Abstract
Abstract 928
Lenalidomide (Len) has been shown to be clinically effective against multiple myeloma (MM) as a single agent and in combination for both newly diagnosed and relapsed/refractory settings, and is increasingly utilized in maintenance therapy. Despite the successful use of Len, some patients display a poor response or become refractory after an initial response. As previously published by our group, hyperactivation of Wnt/β-catenin signaling was identified as a mediating factor for Len-specific resistance in MM cell lines.

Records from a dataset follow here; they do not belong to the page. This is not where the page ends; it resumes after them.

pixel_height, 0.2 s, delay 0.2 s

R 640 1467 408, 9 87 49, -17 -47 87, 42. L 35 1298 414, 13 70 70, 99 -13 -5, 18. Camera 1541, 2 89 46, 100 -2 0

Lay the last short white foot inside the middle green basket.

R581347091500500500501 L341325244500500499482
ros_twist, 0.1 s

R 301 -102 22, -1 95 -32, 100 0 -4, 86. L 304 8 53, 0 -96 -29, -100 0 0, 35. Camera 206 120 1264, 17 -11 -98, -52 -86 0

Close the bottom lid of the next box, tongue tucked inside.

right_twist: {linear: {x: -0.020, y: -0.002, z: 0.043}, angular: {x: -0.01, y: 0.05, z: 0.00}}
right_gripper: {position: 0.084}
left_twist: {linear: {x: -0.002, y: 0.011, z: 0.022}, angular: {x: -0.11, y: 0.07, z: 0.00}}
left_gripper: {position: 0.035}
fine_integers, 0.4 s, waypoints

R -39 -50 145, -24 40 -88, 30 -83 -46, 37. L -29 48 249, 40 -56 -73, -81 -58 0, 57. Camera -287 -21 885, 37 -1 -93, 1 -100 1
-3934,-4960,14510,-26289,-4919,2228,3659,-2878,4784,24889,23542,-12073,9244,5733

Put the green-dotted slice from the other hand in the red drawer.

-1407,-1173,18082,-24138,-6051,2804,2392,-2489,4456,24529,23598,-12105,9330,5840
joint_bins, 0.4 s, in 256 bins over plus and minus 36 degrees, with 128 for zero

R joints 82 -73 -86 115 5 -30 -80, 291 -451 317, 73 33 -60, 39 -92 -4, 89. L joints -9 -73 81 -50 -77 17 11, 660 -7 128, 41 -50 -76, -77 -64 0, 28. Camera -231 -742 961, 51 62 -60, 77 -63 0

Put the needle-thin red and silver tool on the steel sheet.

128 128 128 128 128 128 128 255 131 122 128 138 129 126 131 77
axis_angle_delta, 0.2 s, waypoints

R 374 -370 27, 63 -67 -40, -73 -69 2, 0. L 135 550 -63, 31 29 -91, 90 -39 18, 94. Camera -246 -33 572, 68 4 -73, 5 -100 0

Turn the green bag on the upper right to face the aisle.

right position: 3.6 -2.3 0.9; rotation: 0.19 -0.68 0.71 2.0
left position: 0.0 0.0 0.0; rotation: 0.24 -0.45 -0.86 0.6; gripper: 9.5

Additionally, a downstream transcriptional product of Wnt/β-catenin signaling is the extracellular matrix binding protein CD44, which has been implicated in cellular-adhesion-mediated drug-resistance (CAM-DR) in several cancer models, including dexamethasone-resistant MM. These early studies established a rationale to target aberrant Wnt/β-catenin signaling and CD44-mediated CAM-DR to overcome Len resistance.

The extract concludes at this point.